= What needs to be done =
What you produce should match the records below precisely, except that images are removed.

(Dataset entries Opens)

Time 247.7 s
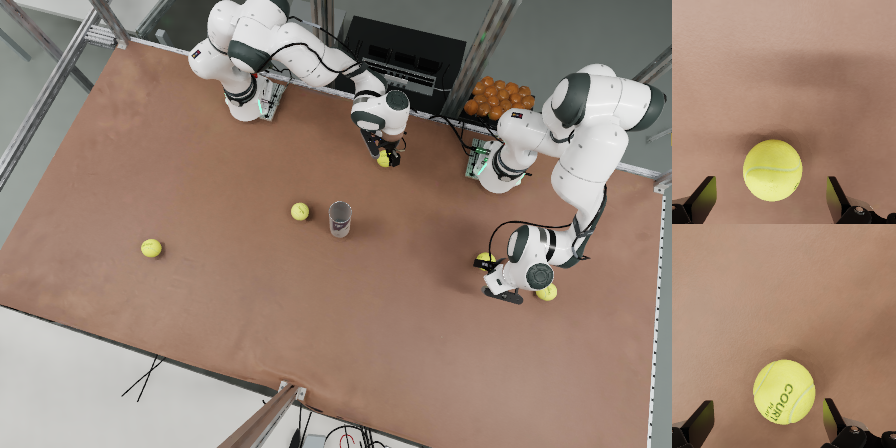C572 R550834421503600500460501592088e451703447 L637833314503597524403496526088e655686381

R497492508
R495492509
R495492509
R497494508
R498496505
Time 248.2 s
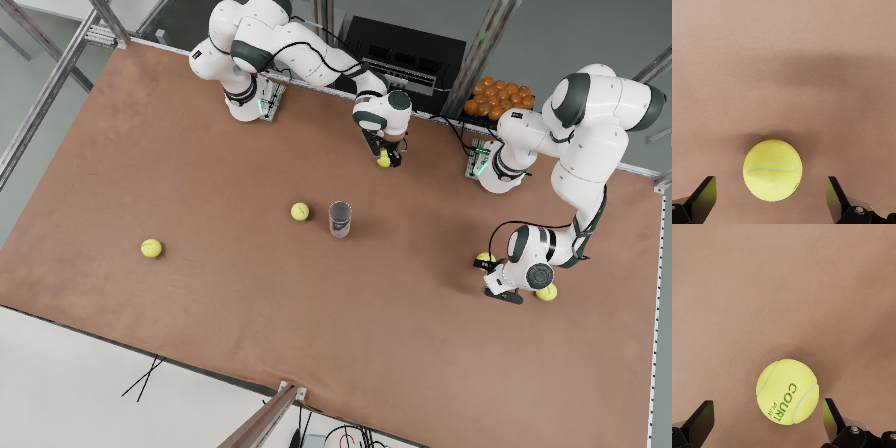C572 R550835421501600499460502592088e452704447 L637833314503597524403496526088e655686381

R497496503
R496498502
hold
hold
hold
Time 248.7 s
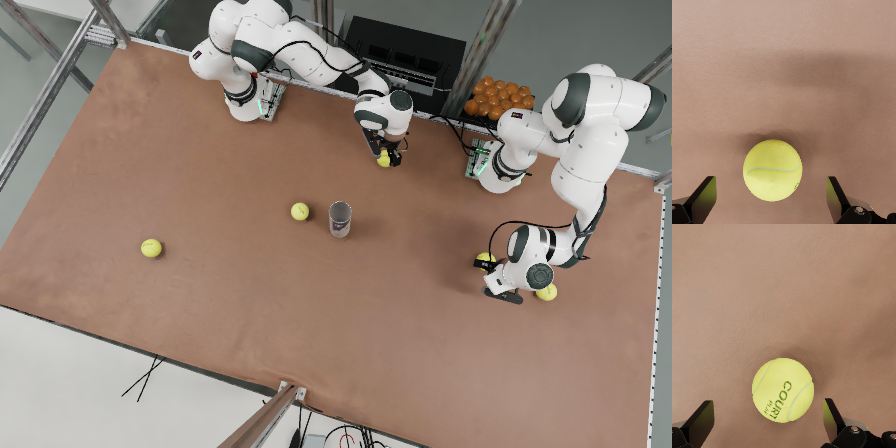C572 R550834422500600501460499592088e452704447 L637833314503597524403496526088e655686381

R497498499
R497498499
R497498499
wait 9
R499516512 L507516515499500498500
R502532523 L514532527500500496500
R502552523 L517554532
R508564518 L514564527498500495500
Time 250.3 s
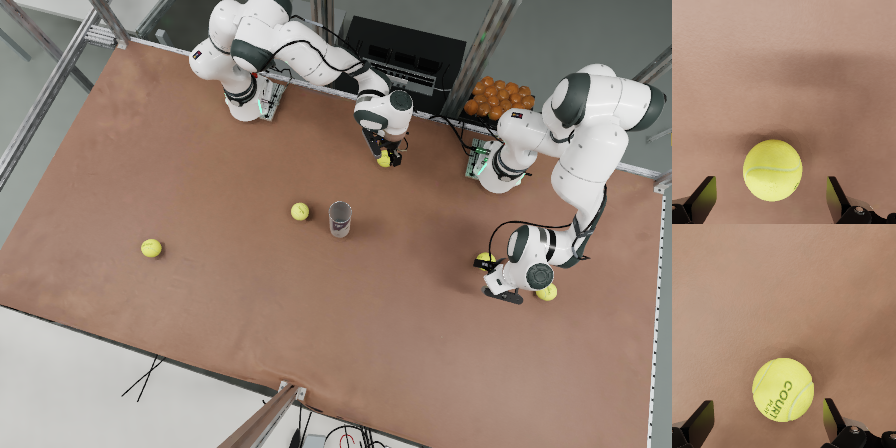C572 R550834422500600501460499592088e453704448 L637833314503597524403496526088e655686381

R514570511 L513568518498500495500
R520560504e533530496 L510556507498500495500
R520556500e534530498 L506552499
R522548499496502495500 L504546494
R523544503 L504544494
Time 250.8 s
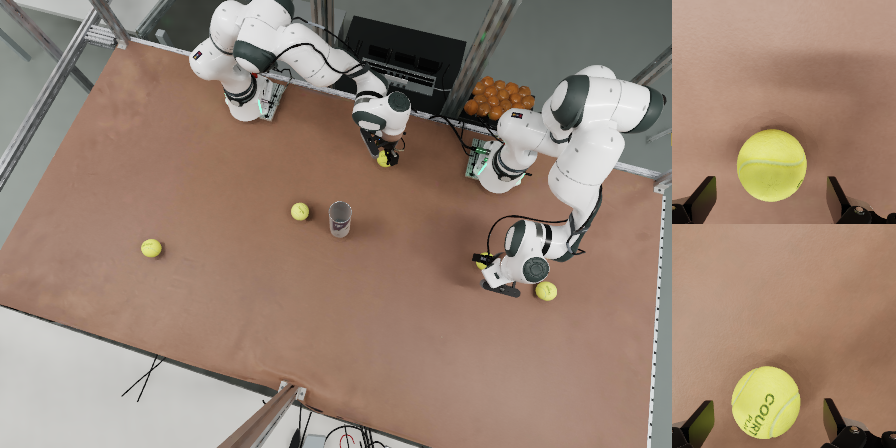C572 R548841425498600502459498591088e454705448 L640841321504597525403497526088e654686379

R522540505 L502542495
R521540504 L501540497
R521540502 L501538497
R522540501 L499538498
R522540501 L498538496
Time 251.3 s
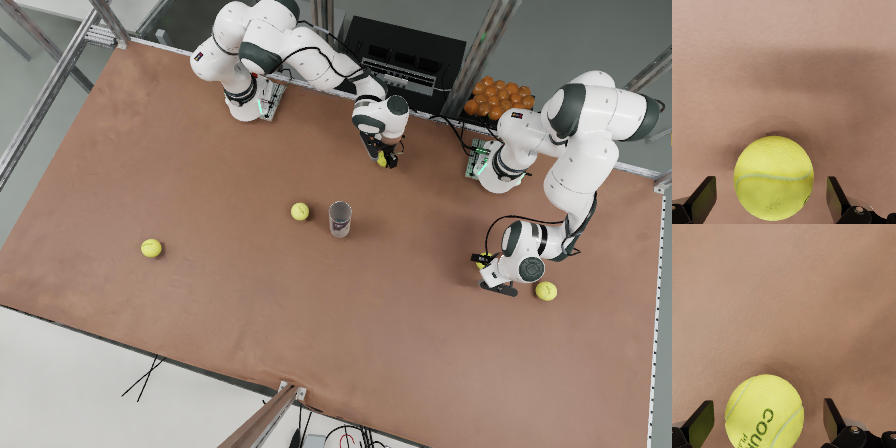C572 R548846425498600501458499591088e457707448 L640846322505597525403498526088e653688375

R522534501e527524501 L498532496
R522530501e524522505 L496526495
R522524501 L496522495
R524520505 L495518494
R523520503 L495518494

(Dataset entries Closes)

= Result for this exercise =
Time 247.7 s
C572 R550834421503600500460501592088e451703447 L637833314503597524403496526088e655686381

R497492508
R495492509
R495492509
R497494508
R498496505
Time 248.2 s
C572 R550835421501600499460502592088e452704447 L637833314503597524403496526088e655686381

R497496503
R496498502
hold
hold
hold
Time 248.7 s
C572 R550834422500600501460499592088e452704447 L637833314503597524403496526088e655686381

R497498499
R497498499
R497498499
wait 9
R499516512 L507516515499500498500
R502532523 L514532527500500496500
R502552523 L517554532
R508564518 L514564527498500495500
Time 250.3 s
C572 R550834422500600501460499592088e453704448 L637833314503597524403496526088e655686381

R514570511 L513568518498500495500
R520560504e533530496 L510556507498500495500
R520556500e534530498 L506552499
R522548499496502495500 L504546494
R523544503 L504544494
Time 250.8 s
C572 R548841425498600502459498591088e454705448 L640841321504597525403497526088e654686379

R522540505 L502542495
R521540504 L501540497
R521540502 L501538497
R522540501 L499538498
R522540501 L498538496
Time 251.3 s
C572 R548846425498600501458499591088e457707448 L640846322505597525403498526088e653688375

R522534501e527524501 L498532496
R522530501e524522505 L496526495
R522524501 L496522495
R524520505 L495518494
R523520503 L495518494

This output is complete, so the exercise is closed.